While these images were shot over a decade ago: May 2009-2010. This work is more important than ever, as the individual human rights of #trans bodies are being attacked, removed and prosecuted.
As someone who now identifies as Transgender & Non Binary, practicing and finding connection through emobodied living. I am exploring what it means to be a body.
Walking the Block is my experience and exploration of one block on Christopher Street, in New York City’s West Village.
In May of 2009, I was a student at The International Center of Photography (ICP) documenting one of the residents of Sylvia’s Place, a trans teenager and their friends. I hadn’t heard from them in a few days, worried I decided to head down to the Christopher Street piers, where I had hung out with them and their friends. We walked by and was immediately memorized by the scene inside and outside Chi Chi’z bar. We stopped, looked around and walked in. Making that decision to walk in, instead of walking by Chi Chi’z changed and became part of my life for the next year. Chi Chi’z bar was one of the only gay bars in NYC frequented by queer people of color.

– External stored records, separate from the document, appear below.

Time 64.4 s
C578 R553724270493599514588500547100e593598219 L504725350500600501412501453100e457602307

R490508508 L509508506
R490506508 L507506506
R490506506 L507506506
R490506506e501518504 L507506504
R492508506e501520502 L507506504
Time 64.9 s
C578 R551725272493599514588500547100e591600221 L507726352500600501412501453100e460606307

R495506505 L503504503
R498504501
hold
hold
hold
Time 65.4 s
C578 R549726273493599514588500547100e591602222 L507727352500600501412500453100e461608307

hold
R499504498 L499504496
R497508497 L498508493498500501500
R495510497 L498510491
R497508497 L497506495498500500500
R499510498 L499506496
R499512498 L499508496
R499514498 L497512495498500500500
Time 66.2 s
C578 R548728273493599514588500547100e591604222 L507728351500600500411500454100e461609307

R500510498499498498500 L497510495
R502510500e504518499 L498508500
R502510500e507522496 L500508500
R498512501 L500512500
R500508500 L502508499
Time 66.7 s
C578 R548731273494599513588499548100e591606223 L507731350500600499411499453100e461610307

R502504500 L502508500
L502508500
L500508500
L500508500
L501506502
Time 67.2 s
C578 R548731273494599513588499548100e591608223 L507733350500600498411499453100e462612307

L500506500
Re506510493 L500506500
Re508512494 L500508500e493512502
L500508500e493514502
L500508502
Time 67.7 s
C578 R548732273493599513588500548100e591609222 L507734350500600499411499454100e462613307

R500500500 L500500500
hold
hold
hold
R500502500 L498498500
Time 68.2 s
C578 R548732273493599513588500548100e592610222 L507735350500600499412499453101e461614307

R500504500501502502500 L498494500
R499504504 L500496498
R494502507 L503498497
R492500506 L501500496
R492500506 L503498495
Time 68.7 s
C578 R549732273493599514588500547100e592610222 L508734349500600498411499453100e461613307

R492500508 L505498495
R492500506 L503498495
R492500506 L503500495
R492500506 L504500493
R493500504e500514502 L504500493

After that first night, I went back again the next night and the next and pretty much every weekend for the next year. I was welcomed into their community, their family. I became part of the scene; capturing moments.
Through a series of photographs, interviews, and ambient sound collections, I want to give the viewer a look at a disappearing community and block of Christopher Street.
Christopher Street has been a focus in New York Metropolitan LGBT life. It became iconic with the 1969 Stonewall Riots. Fifty years later, today Christopher Street has changed. With more and more of the faces of “the Village” changing from sex shop to high end boutique from queer bar to cafe , I hope it will always be a safe haven for queer people.
All images and sound were captured on Christopher Street from May 2009-2010 on my Nikon F100, with 20mm, 24mm & 28mm fixed lenses and shot on self rolled b/w bulk film.